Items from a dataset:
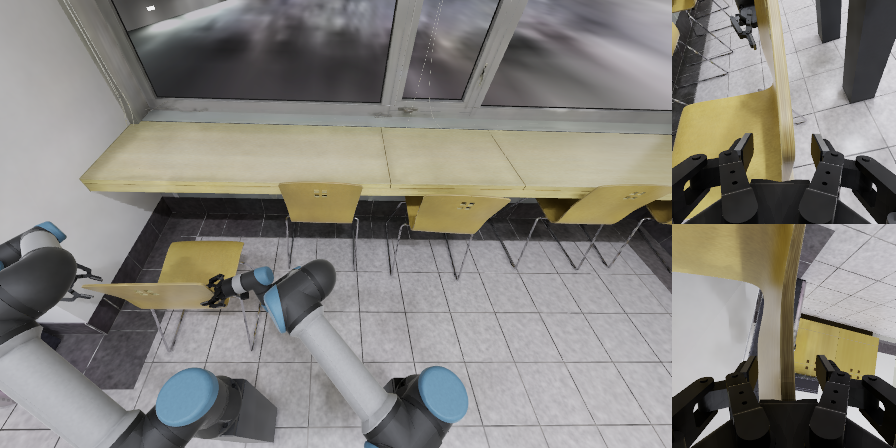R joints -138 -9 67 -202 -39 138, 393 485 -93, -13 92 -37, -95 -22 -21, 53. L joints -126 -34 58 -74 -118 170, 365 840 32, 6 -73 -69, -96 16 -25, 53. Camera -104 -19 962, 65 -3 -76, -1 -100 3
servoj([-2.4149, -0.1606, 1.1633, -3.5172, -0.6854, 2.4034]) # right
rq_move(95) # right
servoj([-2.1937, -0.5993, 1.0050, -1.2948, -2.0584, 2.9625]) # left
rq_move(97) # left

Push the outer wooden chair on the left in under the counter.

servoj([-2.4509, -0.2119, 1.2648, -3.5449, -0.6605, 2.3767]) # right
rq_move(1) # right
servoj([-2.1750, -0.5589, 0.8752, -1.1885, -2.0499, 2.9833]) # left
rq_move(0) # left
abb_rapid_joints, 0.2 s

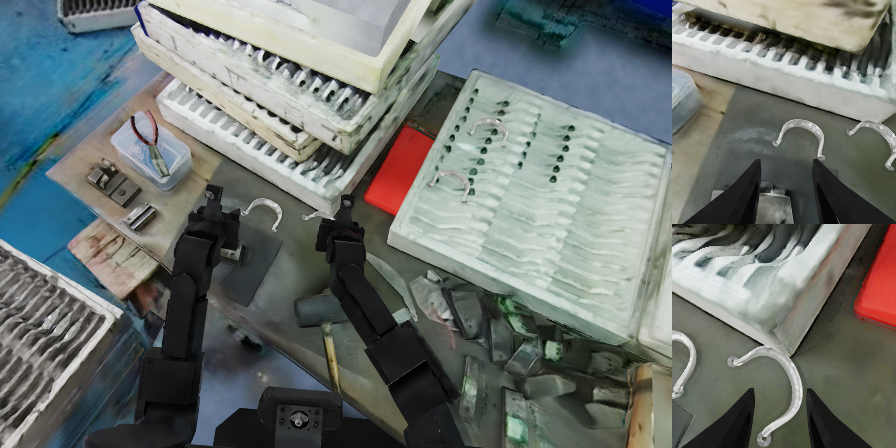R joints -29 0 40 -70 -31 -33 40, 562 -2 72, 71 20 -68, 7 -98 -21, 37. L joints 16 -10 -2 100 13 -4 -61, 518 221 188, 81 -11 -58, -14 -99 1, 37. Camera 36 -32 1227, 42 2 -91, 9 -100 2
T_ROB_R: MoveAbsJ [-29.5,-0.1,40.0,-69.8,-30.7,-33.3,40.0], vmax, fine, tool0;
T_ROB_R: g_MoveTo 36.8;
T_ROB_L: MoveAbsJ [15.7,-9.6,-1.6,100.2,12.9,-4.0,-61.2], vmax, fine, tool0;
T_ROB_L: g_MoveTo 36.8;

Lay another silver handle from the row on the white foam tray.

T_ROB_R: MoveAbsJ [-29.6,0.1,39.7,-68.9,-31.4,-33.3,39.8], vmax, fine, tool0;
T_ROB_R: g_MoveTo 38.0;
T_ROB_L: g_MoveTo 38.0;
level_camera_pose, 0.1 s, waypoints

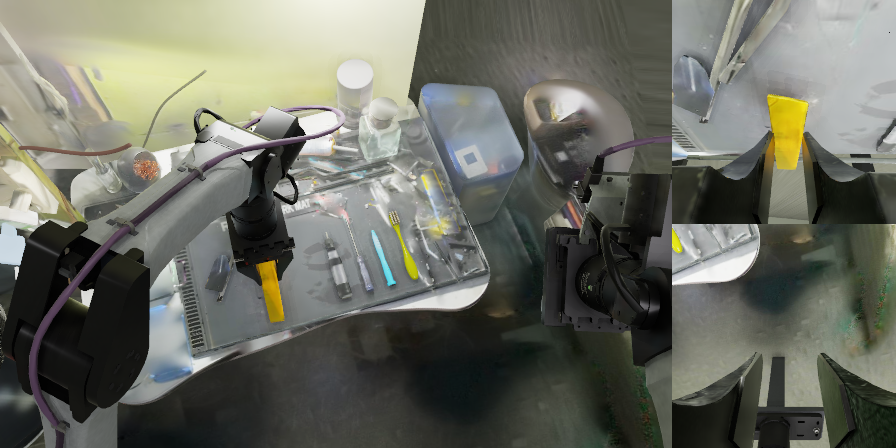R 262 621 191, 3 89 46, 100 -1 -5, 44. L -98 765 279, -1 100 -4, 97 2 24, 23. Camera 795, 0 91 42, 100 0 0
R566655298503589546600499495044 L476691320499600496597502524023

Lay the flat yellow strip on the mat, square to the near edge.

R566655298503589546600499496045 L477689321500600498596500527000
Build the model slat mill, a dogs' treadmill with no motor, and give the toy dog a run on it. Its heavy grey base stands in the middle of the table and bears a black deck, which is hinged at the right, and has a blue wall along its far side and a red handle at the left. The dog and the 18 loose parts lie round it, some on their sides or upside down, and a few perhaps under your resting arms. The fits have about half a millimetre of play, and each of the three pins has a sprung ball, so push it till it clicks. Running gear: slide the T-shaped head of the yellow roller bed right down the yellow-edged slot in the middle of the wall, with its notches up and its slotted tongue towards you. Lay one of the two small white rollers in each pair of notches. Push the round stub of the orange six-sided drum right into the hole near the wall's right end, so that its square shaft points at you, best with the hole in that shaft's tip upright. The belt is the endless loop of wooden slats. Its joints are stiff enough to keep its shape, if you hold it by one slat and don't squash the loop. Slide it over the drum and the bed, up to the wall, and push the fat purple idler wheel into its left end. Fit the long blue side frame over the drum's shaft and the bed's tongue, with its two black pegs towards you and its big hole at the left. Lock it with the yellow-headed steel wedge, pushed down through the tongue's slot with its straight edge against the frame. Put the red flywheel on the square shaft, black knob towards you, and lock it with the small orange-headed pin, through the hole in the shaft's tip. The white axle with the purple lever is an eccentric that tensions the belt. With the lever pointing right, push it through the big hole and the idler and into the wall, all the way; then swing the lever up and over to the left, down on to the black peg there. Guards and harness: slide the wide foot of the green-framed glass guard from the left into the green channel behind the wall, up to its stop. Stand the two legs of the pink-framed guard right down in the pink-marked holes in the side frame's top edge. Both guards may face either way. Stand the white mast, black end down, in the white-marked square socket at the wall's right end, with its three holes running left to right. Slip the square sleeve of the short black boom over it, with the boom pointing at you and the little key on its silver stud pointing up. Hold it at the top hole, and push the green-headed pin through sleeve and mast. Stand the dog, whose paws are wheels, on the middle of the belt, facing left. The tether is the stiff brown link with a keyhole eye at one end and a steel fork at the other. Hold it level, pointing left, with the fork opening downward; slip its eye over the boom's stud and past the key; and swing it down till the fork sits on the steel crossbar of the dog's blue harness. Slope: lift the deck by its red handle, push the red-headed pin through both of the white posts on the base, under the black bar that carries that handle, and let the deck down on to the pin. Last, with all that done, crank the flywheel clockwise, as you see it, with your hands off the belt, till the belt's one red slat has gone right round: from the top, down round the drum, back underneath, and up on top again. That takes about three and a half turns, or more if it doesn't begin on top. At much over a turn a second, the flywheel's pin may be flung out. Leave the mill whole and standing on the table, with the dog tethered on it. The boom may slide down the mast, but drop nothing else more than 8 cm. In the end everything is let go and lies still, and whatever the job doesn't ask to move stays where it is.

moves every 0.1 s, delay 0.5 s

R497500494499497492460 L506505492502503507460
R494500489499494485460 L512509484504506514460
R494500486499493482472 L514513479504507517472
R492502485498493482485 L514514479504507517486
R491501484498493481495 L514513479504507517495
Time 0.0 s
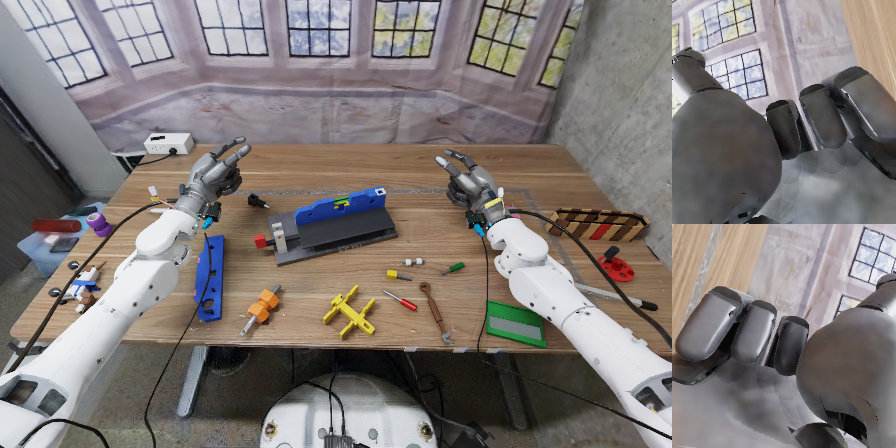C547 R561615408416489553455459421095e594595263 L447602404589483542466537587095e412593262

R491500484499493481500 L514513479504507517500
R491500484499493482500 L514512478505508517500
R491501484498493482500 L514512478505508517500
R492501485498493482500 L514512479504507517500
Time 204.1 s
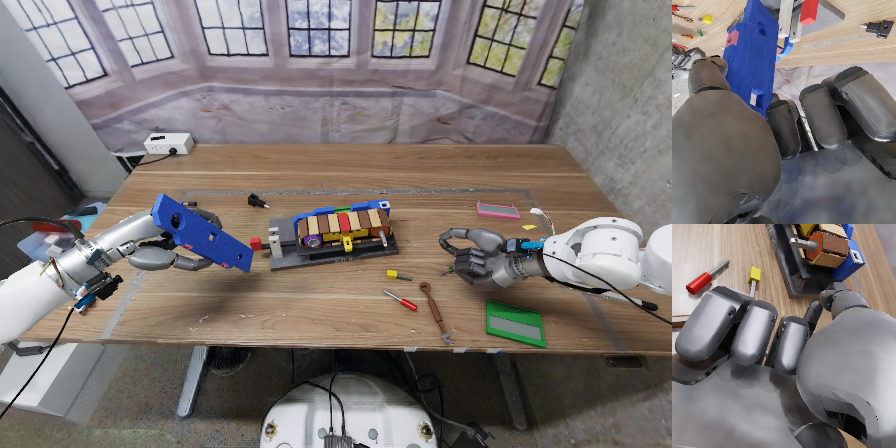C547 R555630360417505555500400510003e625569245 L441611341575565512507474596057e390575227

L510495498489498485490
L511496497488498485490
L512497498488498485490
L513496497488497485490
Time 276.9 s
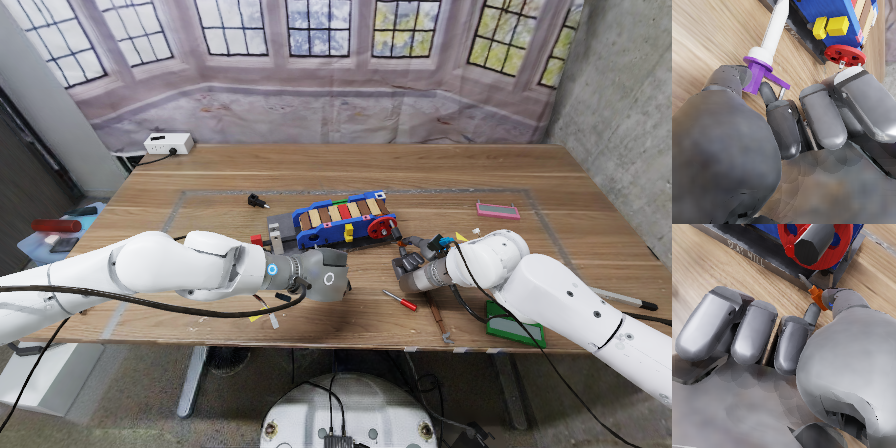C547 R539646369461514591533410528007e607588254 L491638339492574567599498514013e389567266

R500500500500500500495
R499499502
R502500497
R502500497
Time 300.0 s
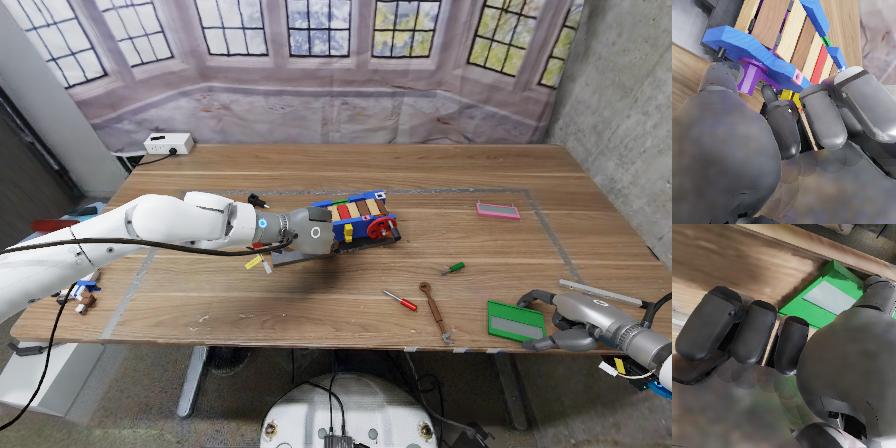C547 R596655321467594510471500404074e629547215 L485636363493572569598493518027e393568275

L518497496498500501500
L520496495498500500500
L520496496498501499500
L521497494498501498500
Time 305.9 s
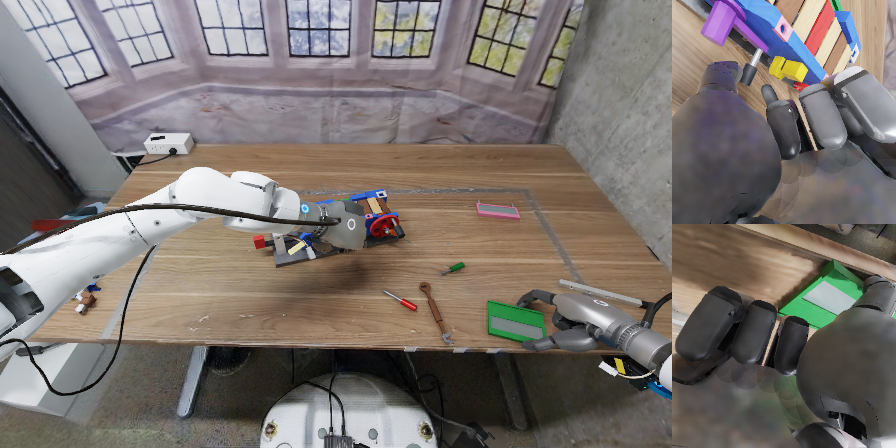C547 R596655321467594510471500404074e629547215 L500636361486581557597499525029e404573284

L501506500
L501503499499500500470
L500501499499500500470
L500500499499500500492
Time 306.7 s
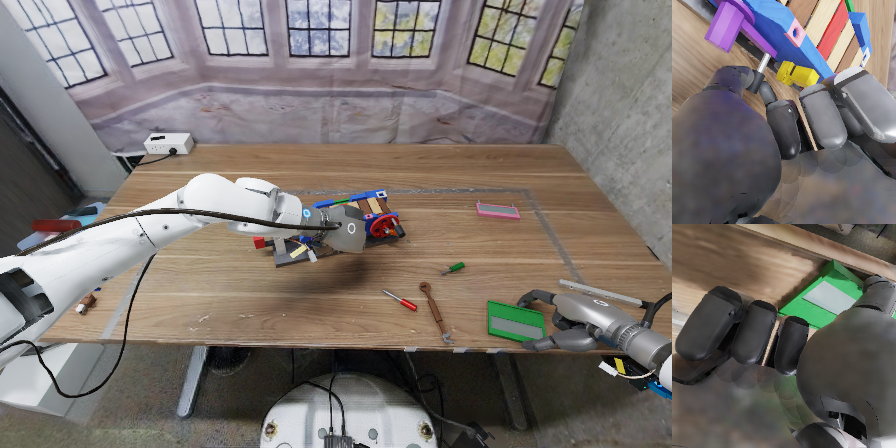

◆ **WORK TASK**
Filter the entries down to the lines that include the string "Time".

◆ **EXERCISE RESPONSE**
Time 0.0 s
Time 204.1 s
Time 276.9 s
Time 300.0 s
Time 305.9 s
Time 306.7 s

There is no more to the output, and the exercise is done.